Soon the tables had turned and it was conservative Republicans leading the charge into world conflicts and liberal Democrats who were accused of being isolationists and appeasers. During the Vietnam War, it was Democratic senators such as Frank Church of Idaho and George McGovern of South Dakota who were issuing the cry from the heart of the nation to, in McGovern’s words, “Come home, America.” McGovern’s nomination for president in 1972 seemed to be all the proof Republicans needed that the Democratic Party, over the protestations of Senator Henry Jackson (D-Wash.) and others, had gone over the isolationist cliff. The resulting reelection by a landslide of Republican Richard Nixon served to confirm that judgment.
But the debate over isolationism had become narrowly focused on military intervention, leaving economic, trade and diplomatic actions out of the equation. Senator Rand Paul has followed, with some variations, the basic concept of his father, the former Texas congressman and two-time Republican presidential hopeful, Ron Paul. Both Pauls have used the term non-interventionism, to set the record straight about the charge of isolationism. The non-interventionists would refrain from military involvement in the affairs of other nations, while leaving avenues of trade and diplomatic communications and negotiations open. Thus Senator Paul can call Rubio and others within the party isolationists for wanting to continue economic sanctions against Iran over that nation’s development of nuclear power and, possibly, nuclear weapons, and more to the point, against Cuba over that island-nation’s embrace of communism and its continuing disdain for human rights.
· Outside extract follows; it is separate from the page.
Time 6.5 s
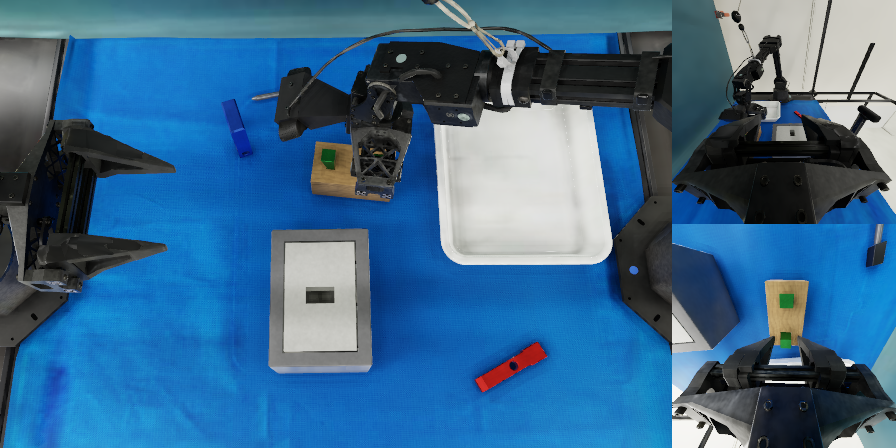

Rubio apparently believes that while isolating Cuba since the Castro revolution of 1950-1960 has not changed the Cuban dictatorship for half a century, several more years of it are required to get the job done. Senator Paul believes we need not approve of a nation’s political, economic, and social order to have normal economic and diplomatic intercourse with it. So who is truly the isolationist?
Paul has chosen his target carefully. He could have accused Senator Lindsey Graham (R-S.C.) or a host of other senators of isolationism, but Rubio is an obvious target. The son of Cuban refugees, Rubio claims a moral authority on the issue and has among his constituents thousands of hard-core anti-Castro Cubans now living in Florida. He is also an almost certain rival to Senator Paul in the quest both are expected to make for the 2016 Republican presidential nomination. A nation that has largely forgotten Robert Taft, Arthur Vandenberg, and the old “isolationists” will be watching. So too, we might imagine, will be the ghosts of George Washington, Thomas Jefferson, and John Quincy Adams.